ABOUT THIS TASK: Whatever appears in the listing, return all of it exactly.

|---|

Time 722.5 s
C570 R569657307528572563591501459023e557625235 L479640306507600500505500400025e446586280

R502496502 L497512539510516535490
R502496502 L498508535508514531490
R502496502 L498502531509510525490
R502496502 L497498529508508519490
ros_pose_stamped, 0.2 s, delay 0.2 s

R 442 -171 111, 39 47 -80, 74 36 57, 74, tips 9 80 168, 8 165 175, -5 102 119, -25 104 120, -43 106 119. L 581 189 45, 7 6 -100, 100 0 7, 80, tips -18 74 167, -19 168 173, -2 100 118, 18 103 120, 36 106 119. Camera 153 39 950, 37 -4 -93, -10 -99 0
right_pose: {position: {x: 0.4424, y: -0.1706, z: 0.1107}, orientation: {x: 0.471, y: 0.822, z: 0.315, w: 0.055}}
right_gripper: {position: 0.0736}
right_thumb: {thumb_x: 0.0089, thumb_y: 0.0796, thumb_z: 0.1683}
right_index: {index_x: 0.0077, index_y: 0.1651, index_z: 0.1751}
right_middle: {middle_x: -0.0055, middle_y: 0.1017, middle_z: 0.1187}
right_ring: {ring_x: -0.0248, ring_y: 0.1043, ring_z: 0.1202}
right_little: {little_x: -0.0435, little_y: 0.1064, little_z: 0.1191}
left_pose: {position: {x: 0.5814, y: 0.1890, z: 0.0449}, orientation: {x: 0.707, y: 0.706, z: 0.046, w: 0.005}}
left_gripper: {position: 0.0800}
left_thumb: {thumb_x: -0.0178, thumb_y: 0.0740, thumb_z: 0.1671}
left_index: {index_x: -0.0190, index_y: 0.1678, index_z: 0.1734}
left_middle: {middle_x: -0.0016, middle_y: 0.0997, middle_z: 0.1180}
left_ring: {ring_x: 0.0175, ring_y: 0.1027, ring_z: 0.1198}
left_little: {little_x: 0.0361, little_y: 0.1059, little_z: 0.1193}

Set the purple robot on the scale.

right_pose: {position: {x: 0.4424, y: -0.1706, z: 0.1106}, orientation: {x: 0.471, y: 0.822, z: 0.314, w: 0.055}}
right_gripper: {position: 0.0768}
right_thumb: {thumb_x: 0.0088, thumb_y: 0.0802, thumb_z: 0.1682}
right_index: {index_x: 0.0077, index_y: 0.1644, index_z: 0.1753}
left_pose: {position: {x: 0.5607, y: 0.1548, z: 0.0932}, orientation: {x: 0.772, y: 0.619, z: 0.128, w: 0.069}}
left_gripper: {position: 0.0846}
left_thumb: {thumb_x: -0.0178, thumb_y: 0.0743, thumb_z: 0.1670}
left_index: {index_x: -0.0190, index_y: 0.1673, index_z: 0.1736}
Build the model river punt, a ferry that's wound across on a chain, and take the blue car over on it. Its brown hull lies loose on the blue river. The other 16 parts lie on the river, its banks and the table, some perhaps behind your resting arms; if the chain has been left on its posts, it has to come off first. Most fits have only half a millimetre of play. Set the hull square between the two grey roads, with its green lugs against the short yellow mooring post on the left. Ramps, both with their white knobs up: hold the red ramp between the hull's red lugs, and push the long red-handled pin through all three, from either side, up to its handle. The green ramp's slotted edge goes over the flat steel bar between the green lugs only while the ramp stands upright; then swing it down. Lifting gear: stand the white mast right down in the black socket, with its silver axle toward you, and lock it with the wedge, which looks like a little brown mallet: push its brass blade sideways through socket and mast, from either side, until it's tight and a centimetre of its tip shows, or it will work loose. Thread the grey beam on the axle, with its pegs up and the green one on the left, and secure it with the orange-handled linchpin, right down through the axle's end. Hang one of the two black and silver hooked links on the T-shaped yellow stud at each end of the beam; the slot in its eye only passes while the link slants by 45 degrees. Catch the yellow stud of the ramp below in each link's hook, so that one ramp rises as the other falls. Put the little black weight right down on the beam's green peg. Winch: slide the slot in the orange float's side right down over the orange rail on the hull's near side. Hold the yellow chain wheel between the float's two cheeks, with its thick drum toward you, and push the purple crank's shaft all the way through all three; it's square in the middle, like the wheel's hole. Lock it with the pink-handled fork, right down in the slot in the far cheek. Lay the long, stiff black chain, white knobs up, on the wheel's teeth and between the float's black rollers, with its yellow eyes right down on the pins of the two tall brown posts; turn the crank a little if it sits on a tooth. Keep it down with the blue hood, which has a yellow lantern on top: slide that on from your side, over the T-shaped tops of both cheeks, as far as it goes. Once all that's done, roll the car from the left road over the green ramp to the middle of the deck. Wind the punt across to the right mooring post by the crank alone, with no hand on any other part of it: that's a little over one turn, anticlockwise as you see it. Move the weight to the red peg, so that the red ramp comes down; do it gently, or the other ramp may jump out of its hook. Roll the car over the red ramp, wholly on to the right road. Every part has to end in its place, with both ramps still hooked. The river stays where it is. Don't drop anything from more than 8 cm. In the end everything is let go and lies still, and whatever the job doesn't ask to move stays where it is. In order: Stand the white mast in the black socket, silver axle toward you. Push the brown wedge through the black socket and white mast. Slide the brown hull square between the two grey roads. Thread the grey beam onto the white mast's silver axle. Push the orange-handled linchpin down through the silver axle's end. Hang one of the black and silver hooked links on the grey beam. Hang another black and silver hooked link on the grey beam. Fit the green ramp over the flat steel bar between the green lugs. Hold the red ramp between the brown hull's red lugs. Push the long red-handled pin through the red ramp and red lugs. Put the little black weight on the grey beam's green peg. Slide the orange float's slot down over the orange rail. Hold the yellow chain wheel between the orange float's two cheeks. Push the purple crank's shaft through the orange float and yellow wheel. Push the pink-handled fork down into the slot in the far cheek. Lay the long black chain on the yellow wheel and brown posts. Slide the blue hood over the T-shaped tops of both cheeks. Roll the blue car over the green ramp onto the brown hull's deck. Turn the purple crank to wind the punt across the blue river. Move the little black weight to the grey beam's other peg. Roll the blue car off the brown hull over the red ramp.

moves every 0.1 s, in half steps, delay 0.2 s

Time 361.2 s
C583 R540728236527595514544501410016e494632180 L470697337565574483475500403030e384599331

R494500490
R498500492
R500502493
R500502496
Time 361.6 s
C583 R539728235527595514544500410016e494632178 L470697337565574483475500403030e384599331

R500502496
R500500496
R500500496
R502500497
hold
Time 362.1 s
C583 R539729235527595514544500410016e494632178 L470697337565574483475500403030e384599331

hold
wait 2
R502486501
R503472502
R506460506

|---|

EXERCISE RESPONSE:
Time 722.5 s
C570 R569657307528572563591501459023e557625235 L479640306507600500505500400025e446586280

R502496502 L497512539510516535490
R502496502 L498508535508514531490
R502496502 L498502531509510525490
R502496502 L497498529508508519490
ros_pose_stamped, 0.2 s, delay 0.2 s

R 442 -171 111, 39 47 -80, 74 36 57, 74, tips 9 80 168, 8 165 175, -5 102 119, -25 104 120, -43 106 119. L 581 189 45, 7 6 -100, 100 0 7, 80, tips -18 74 167, -19 168 173, -2 100 118, 18 103 120, 36 106 119. Camera 153 39 950, 37 -4 -93, -10 -99 0
right_pose: {position: {x: 0.4424, y: -0.1706, z: 0.1107}, orientation: {x: 0.471, y: 0.822, z: 0.315, w: 0.055}}
right_gripper: {position: 0.0736}
right_thumb: {thumb_x: 0.0089, thumb_y: 0.0796, thumb_z: 0.1683}
right_index: {index_x: 0.0077, index_y: 0.1651, index_z: 0.1751}
right_middle: {middle_x: -0.0055, middle_y: 0.1017, middle_z: 0.1187}
right_ring: {ring_x: -0.0248, ring_y: 0.1043, ring_z: 0.1202}
right_little: {little_x: -0.0435, little_y: 0.1064, little_z: 0.1191}
left_pose: {position: {x: 0.5814, y: 0.1890, z: 0.0449}, orientation: {x: 0.707, y: 0.706, z: 0.046, w: 0.005}}
left_gripper: {position: 0.0800}
left_thumb: {thumb_x: -0.0178, thumb_y: 0.0740, thumb_z: 0.1671}
left_index: {index_x: -0.0190, index_y: 0.1678, index_z: 0.1734}
left_middle: {middle_x: -0.0016, middle_y: 0.0997, middle_z: 0.1180}
left_ring: {ring_x: 0.0175, ring_y: 0.1027, ring_z: 0.1198}
left_little: {little_x: 0.0361, little_y: 0.1059, little_z: 0.1193}

Set the purple robot on the scale.

right_pose: {position: {x: 0.4424, y: -0.1706, z: 0.1106}, orientation: {x: 0.471, y: 0.822, z: 0.314, w: 0.055}}
right_gripper: {position: 0.0768}
right_thumb: {thumb_x: 0.0088, thumb_y: 0.0802, thumb_z: 0.1682}
right_index: {index_x: 0.0077, index_y: 0.1644, index_z: 0.1753}
left_pose: {position: {x: 0.5607, y: 0.1548, z: 0.0932}, orientation: {x: 0.772, y: 0.619, z: 0.128, w: 0.069}}
left_gripper: {position: 0.0846}
left_thumb: {thumb_x: -0.0178, thumb_y: 0.0743, thumb_z: 0.1670}
left_index: {index_x: -0.0190, index_y: 0.1673, index_z: 0.1736}
Build the model river punt, a ferry that's wound across on a chain, and take the blue car over on it. Its brown hull lies loose on the blue river. The other 16 parts lie on the river, its banks and the table, some perhaps behind your resting arms; if the chain has been left on its posts, it has to come off first. Most fits have only half a millimetre of play. Set the hull square between the two grey roads, with its green lugs against the short yellow mooring post on the left. Ramps, both with their white knobs up: hold the red ramp between the hull's red lugs, and push the long red-handled pin through all three, from either side, up to its handle. The green ramp's slotted edge goes over the flat steel bar between the green lugs only while the ramp stands upright; then swing it down. Lifting gear: stand the white mast right down in the black socket, with its silver axle toward you, and lock it with the wedge, which looks like a little brown mallet: push its brass blade sideways through socket and mast, from either side, until it's tight and a centimetre of its tip shows, or it will work loose. Thread the grey beam on the axle, with its pegs up and the green one on the left, and secure it with the orange-handled linchpin, right down through the axle's end. Hang one of the two black and silver hooked links on the T-shaped yellow stud at each end of the beam; the slot in its eye only passes while the link slants by 45 degrees. Catch the yellow stud of the ramp below in each link's hook, so that one ramp rises as the other falls. Put the little black weight right down on the beam's green peg. Winch: slide the slot in the orange float's side right down over the orange rail on the hull's near side. Hold the yellow chain wheel between the float's two cheeks, with its thick drum toward you, and push the purple crank's shaft all the way through all three; it's square in the middle, like the wheel's hole. Lock it with the pink-handled fork, right down in the slot in the far cheek. Lay the long, stiff black chain, white knobs up, on the wheel's teeth and between the float's black rollers, with its yellow eyes right down on the pins of the two tall brown posts; turn the crank a little if it sits on a tooth. Keep it down with the blue hood, which has a yellow lantern on top: slide that on from your side, over the T-shaped tops of both cheeks, as far as it goes. Once all that's done, roll the car from the left road over the green ramp to the middle of the deck. Wind the punt across to the right mooring post by the crank alone, with no hand on any other part of it: that's a little over one turn, anticlockwise as you see it. Move the weight to the red peg, so that the red ramp comes down; do it gently, or the other ramp may jump out of its hook. Roll the car over the red ramp, wholly on to the right road. Every part has to end in its place, with both ramps still hooked. The river stays where it is. Don't drop anything from more than 8 cm. In the end everything is let go and lies still, and whatever the job doesn't ask to move stays where it is. In order: Stand the white mast in the black socket, silver axle toward you. Push the brown wedge through the black socket and white mast. Slide the brown hull square between the two grey roads. Thread the grey beam onto the white mast's silver axle. Push the orange-handled linchpin down through the silver axle's end. Hang one of the black and silver hooked links on the grey beam. Hang another black and silver hooked link on the grey beam. Fit the green ramp over the flat steel bar between the green lugs. Hold the red ramp between the brown hull's red lugs. Push the long red-handled pin through the red ramp and red lugs. Put the little black weight on the grey beam's green peg. Slide the orange float's slot down over the orange rail. Hold the yellow chain wheel between the orange float's two cheeks. Push the purple crank's shaft through the orange float and yellow wheel. Push the pink-handled fork down into the slot in the far cheek. Lay the long black chain on the yellow wheel and brown posts. Slide the blue hood over the T-shaped tops of both cheeks. Roll the blue car over the green ramp onto the brown hull's deck. Turn the purple crank to wind the punt across the blue river. Move the little black weight to the grey beam's other peg. Roll the blue car off the brown hull over the red ramp.

moves every 0.1 s, in half steps, delay 0.2 s

Time 361.2 s
C583 R540728236527595514544501410016e494632180 L470697337565574483475500403030e384599331

R494500490
R498500492
R500502493
R500502496
Time 361.6 s
C583 R539728235527595514544500410016e494632178 L470697337565574483475500403030e384599331

R500502496
R500500496
R500500496
R502500497
hold
Time 362.1 s
C583 R539729235527595514544500410016e494632178 L470697337565574483475500403030e384599331

hold
wait 2
R502486501
R503472502
R506460506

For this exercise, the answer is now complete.